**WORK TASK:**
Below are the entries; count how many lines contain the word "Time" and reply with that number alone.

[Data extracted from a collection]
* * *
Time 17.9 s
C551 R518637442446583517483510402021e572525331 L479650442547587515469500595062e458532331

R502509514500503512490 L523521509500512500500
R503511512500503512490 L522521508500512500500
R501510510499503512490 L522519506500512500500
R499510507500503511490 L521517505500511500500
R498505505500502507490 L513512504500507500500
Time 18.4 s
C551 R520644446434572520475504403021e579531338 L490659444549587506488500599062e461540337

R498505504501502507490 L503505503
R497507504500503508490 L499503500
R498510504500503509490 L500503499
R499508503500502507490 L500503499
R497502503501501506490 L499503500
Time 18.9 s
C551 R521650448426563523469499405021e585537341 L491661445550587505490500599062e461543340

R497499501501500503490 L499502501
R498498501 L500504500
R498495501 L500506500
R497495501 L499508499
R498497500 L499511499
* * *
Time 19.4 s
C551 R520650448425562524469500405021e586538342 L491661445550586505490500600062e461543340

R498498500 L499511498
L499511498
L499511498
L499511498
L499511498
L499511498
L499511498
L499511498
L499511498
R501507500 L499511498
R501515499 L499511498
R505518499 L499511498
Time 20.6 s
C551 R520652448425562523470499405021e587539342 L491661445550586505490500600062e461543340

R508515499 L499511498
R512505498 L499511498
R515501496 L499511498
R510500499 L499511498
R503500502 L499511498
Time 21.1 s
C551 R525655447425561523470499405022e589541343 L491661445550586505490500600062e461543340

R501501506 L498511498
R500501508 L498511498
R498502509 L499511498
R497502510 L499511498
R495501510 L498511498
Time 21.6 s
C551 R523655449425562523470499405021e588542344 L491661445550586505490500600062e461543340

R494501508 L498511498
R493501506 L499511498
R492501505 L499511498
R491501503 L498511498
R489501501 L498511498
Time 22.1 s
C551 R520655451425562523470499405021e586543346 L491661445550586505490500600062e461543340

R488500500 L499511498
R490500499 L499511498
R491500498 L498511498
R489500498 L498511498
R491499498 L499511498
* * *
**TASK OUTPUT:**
8